Visualization and Inhibition of Mitochondria-Nuclear Translocation of Apoptosis Inducing Factor by a Graphene Oxide-DNA Nanosensor.

机构信息

College of Chemistry, Chemical Engineering and Materials Science, Collaborative Innovation Center of Functionalized Probes for Chemical Imaging in Universities of Shandong, Key Laboratory of Molecular and Nano Probes, Ministry of Education, Institute of Biomedical Sciences, Shandong Normal University , Jinan, Shandong 250014, P.R. China.

出版信息

Anal Chem. 2017 Apr 18;89(8):4642-4647. doi: 10.1021/acs.analchem.7b00221. Epub 2017 Apr 7.
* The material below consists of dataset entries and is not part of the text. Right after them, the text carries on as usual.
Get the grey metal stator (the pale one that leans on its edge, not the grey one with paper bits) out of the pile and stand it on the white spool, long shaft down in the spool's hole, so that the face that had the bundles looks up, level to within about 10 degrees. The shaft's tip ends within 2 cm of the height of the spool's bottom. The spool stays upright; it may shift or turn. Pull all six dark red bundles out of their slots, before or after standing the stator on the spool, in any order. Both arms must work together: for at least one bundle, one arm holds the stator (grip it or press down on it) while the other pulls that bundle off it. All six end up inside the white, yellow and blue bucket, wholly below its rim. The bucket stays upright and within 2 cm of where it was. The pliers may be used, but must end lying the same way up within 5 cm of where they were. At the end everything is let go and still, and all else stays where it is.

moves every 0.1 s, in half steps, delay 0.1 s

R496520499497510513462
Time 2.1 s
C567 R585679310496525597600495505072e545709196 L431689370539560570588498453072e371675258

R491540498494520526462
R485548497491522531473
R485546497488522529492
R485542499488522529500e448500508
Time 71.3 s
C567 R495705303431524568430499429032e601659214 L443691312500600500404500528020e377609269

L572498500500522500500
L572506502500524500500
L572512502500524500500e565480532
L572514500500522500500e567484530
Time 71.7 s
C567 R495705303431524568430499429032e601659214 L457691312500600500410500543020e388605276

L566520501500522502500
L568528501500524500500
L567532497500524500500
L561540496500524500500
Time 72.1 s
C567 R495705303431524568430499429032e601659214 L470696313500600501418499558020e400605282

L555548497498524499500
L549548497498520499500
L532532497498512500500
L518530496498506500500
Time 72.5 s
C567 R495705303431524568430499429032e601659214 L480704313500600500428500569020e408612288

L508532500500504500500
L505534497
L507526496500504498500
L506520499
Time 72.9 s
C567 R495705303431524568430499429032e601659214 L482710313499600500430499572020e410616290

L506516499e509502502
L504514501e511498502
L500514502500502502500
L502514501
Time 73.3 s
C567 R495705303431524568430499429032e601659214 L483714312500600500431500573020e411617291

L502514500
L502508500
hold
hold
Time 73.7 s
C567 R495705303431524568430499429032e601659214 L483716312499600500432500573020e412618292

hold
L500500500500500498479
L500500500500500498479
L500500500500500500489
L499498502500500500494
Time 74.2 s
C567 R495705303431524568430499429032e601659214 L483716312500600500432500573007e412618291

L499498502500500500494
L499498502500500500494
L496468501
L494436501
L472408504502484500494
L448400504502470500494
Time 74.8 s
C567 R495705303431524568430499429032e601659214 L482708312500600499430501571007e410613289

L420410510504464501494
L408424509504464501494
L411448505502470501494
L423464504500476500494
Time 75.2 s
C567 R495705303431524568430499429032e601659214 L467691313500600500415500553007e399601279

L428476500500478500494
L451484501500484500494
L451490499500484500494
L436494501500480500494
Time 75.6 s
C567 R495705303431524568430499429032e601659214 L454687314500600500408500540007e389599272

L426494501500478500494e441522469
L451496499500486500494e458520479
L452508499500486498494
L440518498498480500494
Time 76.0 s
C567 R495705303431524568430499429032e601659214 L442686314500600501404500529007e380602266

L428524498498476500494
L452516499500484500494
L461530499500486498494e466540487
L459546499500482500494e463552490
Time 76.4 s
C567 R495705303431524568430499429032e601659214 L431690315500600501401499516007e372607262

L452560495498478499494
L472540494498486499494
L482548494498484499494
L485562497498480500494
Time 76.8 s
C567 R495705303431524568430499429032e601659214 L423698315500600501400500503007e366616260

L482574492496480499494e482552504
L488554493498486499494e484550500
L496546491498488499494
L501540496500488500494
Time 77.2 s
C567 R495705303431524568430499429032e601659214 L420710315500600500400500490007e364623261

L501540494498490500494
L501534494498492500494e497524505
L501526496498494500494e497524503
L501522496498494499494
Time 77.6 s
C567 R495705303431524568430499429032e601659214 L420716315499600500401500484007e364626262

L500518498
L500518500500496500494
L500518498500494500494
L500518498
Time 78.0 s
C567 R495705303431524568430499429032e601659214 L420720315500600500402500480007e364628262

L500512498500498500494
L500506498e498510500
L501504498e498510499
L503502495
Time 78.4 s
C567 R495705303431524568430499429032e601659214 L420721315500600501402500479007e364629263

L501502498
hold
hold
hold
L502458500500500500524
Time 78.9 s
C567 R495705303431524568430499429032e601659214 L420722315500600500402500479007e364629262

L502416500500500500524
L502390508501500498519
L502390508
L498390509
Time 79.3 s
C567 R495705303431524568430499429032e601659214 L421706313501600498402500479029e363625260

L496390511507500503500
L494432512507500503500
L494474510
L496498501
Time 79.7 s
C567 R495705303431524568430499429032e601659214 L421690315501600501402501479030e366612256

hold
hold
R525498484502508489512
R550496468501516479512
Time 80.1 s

DOI:10.1021/acs.analchem.7b00221
PMID:28359155
Abstract

High concentrations of oxidized low density lipoprotein (oxLDL) induce aberrant apoptosis of vascular smooth muscle cells (VSMCs) in atherosclerotic plaques. This apoptosis cannot be blocked completely by the inhibition of caspase, and it eventually potentiates plaque disruption and risk for cardiovascular disease. Given the important role of apoptosis inducing factor (AIF) in caspase-independent apoptosis, here we develop an AIF-targeting nanosensor by the assembly of graphene oxide (GO) nanosheets and dye-labeled DNA hybrid structures. This nanosensor selectively localizes in the cytosol of VSMCs, where it exhibits a "turn-off" fluorescence signal. Under oxLDL stimuli, the release of AIF from mitochondria into cytosol liberates the DNA hybrid structures from the surface of GO and results in a "turn-on" fluorescence signal. This nanosensor is shown to possess rapid response, high sensitivity, and selectivity for AIF that enables real-time imaging of AIF translocation in VSMCs. Using this novel nanosensor, a better assessment of the apoptotic level of VSMCs and a more accurate evaluation of the extent of atherosclerotic lesions can be obtained. More importantly, the abundant binding between DNA hybrid structures and AIF inhibits the translocation of AIF into the nucleus and subsequent apoptosis in VSMCs. This inhibition may help stabilize plaque and reduce the risk of heart attack and stroke.

摘要

高浓度的氧化型低密度脂蛋白(oxLDL)可诱导动脉粥样硬化斑块中的血管平滑肌细胞(VSMCs)发生异常凋亡。这种凋亡不能被 caspase 的抑制完全阻断,最终会增强斑块破裂和心血管疾病的风险。鉴于凋亡诱导因子(AIF)在 caspase 非依赖性凋亡中的重要作用,我们通过组装氧化石墨烯(GO)纳米片和染料标记的 DNA 杂交结构,开发了一种针对 AIF 的纳米传感器。这种纳米传感器选择性地定位于 VSMCs 的细胞质中,在那里它表现出“关闭”的荧光信号。在 oxLDL 刺激下,AIF 从线粒体释放到细胞质中,使 DNA 杂交结构从 GO 表面释放出来,导致荧光信号“开启”。该纳米传感器具有快速响应、高灵敏度和对 AIF 的选择性,可实时成像 VSMCs 中的 AIF 易位。使用这种新型纳米传感器,可以更好地评估 VSMCs 的凋亡水平,并更准确地评估动脉粥样硬化病变的程度。更重要的是,DNA 杂交结构与 AIF 之间的大量结合抑制了 AIF 向细胞核的易位和随后在 VSMCs 中的凋亡。这种抑制可能有助于稳定斑块,降低心脏病发作和中风的风险。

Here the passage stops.